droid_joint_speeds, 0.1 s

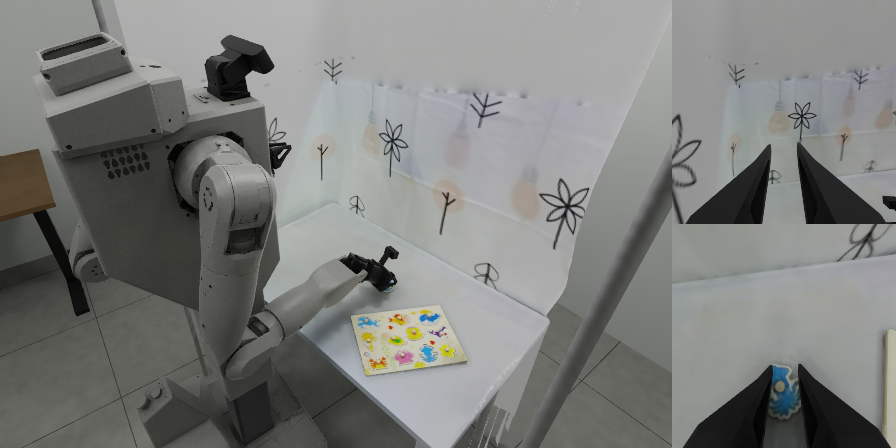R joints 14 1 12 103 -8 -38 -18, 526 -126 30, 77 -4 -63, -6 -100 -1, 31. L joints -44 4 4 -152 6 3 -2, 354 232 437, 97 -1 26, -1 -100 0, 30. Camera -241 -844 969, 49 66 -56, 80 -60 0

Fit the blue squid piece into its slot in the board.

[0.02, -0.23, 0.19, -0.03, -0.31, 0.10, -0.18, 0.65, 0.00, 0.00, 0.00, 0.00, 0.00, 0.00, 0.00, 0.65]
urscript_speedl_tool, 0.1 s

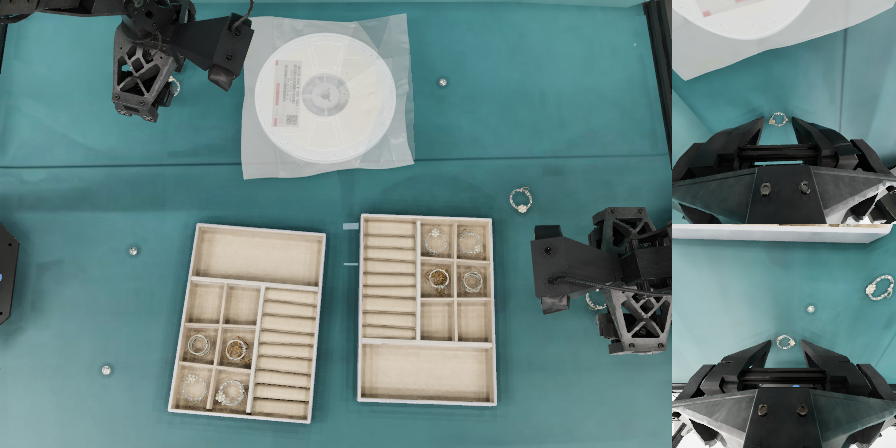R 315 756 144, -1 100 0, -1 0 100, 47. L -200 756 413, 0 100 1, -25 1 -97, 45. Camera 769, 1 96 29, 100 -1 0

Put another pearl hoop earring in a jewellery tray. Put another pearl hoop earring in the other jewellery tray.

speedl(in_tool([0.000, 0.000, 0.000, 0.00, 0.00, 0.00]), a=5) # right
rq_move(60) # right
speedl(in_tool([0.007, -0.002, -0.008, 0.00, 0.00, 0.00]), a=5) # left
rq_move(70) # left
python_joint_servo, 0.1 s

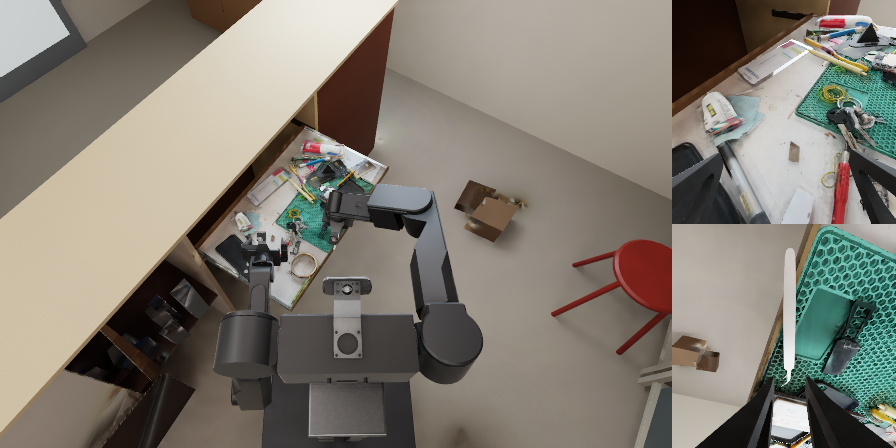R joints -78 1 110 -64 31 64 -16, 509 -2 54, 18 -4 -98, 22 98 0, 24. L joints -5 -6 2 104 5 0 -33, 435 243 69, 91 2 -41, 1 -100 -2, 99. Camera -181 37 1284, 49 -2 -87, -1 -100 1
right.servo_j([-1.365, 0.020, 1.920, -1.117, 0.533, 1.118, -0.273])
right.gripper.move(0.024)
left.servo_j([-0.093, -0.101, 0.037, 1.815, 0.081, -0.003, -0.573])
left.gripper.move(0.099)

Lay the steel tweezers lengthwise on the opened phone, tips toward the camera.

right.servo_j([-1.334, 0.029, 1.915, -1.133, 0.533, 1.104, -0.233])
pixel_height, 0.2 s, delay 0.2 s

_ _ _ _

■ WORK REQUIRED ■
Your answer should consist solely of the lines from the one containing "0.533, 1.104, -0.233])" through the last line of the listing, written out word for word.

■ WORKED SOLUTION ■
right.servo_j([-1.334, 0.029, 1.915, -1.133, 0.533, 1.104, -0.233])
pixel_height, 0.2 s, delay 0.2 s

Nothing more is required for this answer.